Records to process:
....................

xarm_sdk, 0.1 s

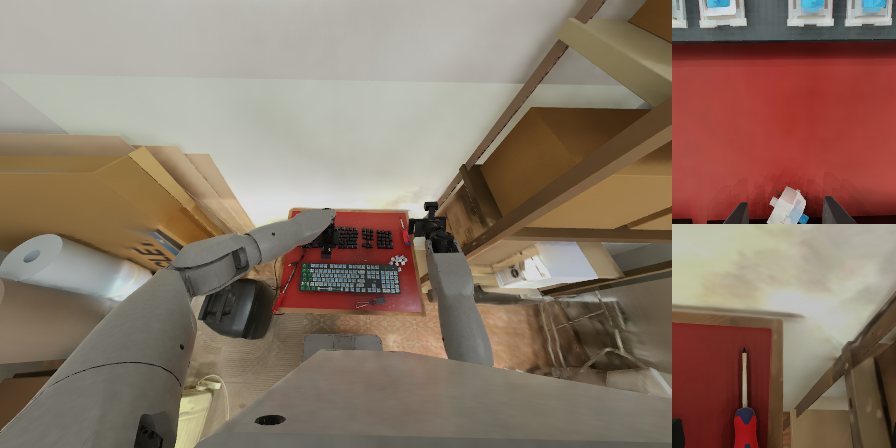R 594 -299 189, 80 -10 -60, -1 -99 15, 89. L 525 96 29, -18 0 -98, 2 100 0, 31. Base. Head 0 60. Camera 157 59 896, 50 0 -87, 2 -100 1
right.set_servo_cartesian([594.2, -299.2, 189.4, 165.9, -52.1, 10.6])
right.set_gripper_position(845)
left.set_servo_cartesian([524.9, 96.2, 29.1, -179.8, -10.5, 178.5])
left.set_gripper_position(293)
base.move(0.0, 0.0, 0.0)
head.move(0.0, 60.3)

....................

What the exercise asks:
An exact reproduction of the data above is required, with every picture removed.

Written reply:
xarm_sdk, 0.1 s

R 594 -299 189, 80 -10 -60, -1 -99 15, 89. L 525 96 29, -18 0 -98, 2 100 0, 31. Base. Head 0 60. Camera 157 59 896, 50 0 -87, 2 -100 1
right.set_servo_cartesian([594.2, -299.2, 189.4, 165.9, -52.1, 10.6])
right.set_gripper_position(845)
left.set_servo_cartesian([524.9, 96.2, 29.1, -179.8, -10.5, 178.5])
left.set_gripper_position(293)
base.move(0.0, 0.0, 0.0)
head.move(0.0, 60.3)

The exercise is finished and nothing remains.